何度も何度も同じ夢を見る。それは、もう二度と戻らない過去の記憶。思い返すたびに、果たしてそれは本当に自分の記憶なのか、それとも他人の人生をただ覚えているだけなのか、と疑問を抱いてしまう。夢の中の人物は、別の名前を持ち、別の国、そして別の世界に属していた。

そう、私は前世の記憶を持っている。少なくとも、それが自分の前世であってほしいと願っている。そうでないなら、何だというのだろう?

その時代、私はアンドレイ・ヴォルコフと呼ばれていた。20世紀後半に生まれ、当時としてはそれほど悪くない国で育った。ただし、その国は異常なほどのプロパガンダと愛国心に満ちていた。

私の幼少期は決して平穏ではなかった。軍事キャンプで育ったのだから。どうしてそこに行き着いたのか、両親がどうなったのかも知らない。私の最初の記憶は、そのキャンプでのものだ。スプーンを持つ前に軍用ナイフを握り、遊び道具の代わりに銃やライフルを渡され、立つより先に敬礼の仕方を教わった。

当時の生活は過酷だった。冷戦の時代だ。祖国は戦争に備えつつ、「究極の兵器」の開発という名目で数々の実験を行っていた。その一環として、私たちのキャンプ、そして私自身がその成果の一部となったのだ。

超人、エスパー――常人には理解できない能力を持つ存在。しかし、私は失敗作の一人だった。正直に言えば、プロジェクト自体が早い段階で失敗と判断されていた。10のキャンプ、1万人の被験者の中から、真のエスパーに匹敵する結果を出せた者は一人もいなかったのだから。
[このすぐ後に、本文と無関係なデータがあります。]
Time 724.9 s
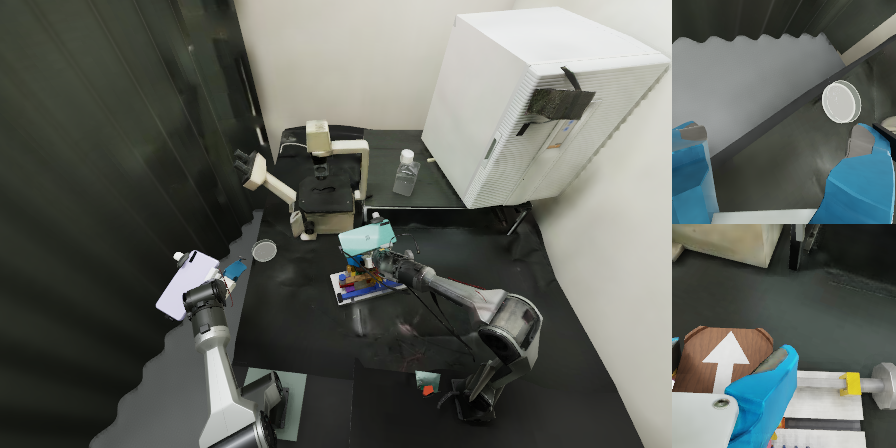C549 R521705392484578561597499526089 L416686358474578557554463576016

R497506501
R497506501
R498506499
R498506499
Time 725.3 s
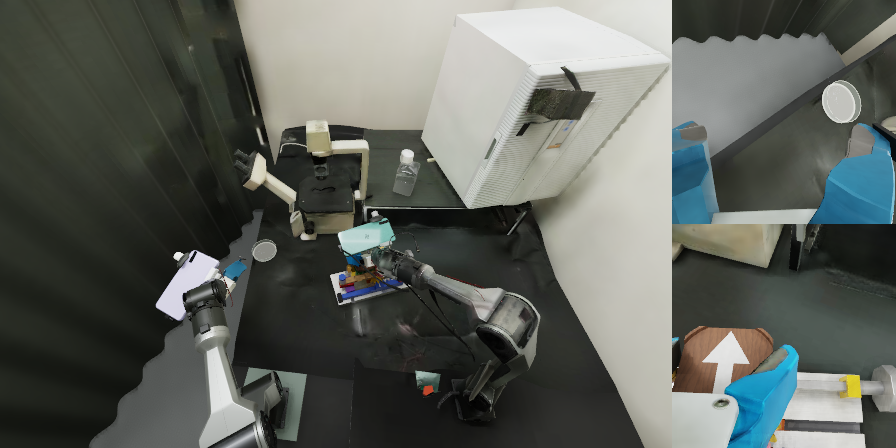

政府が証拠隠滅を図り、私たちを「処分」し始めた時、私は何も理解していなかった。皮肉にも、私たちを抹殺するために送り込まれたのは、私たちと同じエスパー、ただし「本物」だった。その時、ようやく私たちが失敗作とされた理由がわかった。

わずか7人のエスパーが、武装兵士の部隊を壊滅させ、科学者たちを全員抹殺し、損害ゼロでキャンプ全体を壊滅させたのだ。「欠陥品」の私たちもろとも。

その時、私たちはまだ14歳だった。私は奇跡的に生き残った一人だ。油断して周囲を見ていなかった一人を仕留め、命からがら逃げ延びたのだ。

外の世界に放り出され、保護者も助けもなく、身分証明も知人も金もない状態で、私は「生き残る」という意味を知った。キャンプでは目立たない存在だったが、訓練とスキルは持っていたし、私の能力も平均以下とはいえ、普通ではなかった。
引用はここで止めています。